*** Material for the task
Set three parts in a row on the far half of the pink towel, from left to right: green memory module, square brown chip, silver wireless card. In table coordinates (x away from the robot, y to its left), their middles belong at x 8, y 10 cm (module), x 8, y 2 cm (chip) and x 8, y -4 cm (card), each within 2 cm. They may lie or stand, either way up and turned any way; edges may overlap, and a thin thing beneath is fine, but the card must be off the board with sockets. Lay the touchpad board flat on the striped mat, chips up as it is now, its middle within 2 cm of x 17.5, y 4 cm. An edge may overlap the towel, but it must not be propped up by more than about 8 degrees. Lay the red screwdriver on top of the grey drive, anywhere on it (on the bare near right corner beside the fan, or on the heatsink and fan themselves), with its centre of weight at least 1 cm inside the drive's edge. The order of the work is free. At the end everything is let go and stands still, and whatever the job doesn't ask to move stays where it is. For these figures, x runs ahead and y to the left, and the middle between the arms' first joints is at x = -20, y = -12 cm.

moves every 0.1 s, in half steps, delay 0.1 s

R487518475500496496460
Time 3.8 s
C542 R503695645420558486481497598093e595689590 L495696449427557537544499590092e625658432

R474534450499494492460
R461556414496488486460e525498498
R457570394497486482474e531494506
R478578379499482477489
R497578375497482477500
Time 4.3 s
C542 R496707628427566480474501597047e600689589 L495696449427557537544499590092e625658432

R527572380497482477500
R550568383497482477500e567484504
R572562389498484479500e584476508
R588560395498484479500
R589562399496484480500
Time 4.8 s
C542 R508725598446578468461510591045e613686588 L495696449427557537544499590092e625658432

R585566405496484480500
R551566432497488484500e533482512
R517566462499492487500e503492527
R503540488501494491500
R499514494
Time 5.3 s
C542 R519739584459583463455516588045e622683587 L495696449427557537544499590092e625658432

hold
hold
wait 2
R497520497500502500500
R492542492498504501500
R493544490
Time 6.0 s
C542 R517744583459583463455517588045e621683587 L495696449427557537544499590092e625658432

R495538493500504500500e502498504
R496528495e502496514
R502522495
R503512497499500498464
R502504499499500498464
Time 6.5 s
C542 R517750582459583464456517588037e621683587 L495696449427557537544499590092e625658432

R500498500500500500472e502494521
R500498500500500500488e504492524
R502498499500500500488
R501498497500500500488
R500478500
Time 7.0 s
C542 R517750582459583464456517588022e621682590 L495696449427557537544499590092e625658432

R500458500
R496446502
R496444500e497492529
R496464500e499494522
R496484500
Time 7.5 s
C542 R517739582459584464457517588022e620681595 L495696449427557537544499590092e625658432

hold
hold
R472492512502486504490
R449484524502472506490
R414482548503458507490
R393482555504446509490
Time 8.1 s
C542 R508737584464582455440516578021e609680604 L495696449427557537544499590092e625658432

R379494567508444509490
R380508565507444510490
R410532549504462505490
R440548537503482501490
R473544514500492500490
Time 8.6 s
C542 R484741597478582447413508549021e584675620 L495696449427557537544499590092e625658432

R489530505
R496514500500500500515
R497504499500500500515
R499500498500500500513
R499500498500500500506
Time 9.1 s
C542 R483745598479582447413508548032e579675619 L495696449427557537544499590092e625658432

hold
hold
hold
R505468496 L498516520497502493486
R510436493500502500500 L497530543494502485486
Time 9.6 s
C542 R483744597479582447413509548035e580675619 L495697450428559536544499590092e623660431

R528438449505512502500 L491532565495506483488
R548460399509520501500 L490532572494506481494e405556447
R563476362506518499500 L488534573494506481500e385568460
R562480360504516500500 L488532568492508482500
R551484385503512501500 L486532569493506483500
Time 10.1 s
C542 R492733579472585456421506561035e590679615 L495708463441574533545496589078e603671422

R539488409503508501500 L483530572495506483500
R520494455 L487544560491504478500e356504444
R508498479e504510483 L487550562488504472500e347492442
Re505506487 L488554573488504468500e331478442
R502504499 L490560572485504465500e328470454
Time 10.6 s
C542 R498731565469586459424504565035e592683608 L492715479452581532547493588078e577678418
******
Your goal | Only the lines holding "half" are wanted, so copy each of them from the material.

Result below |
Set three parts in a row on the far half of the pink towel, from left to right: green memory module, square brown chip, silver wireless card. In table coordinates (x away from the robot, y to its left), their middles belong at x 8, y 10 cm (module), x 8, y 2 cm (chip) and x 8, y -4 cm (card), each within 2 cm. They may lie or stand, either way up and turned any way; edges may overlap, and a thin thing beneath is fine, but the card must be off the board with sockets. Lay the touchpad board flat on the striped mat, chips up as it is now, its middle within 2 cm of x 17.5, y 4 cm. An edge may overlap the towel, but it must not be propped up by more than about 8 degrees. Lay the red screwdriver on top of the grey drive, anywhere on it (on the bare near right corner beside the fan, or on the heatsink and fan themselves), with its centre of weight at least 1 cm inside the drive's edge. The order of the work is free. At the end everything is let go and stands still, and whatever the job doesn't ask to move stays where it is. For these figures, x runs ahead and y to the left, and the middle between the arms' first joints is at x = -20, y = -12 cm.
moves every 0.1 s, in half steps, delay 0.1 s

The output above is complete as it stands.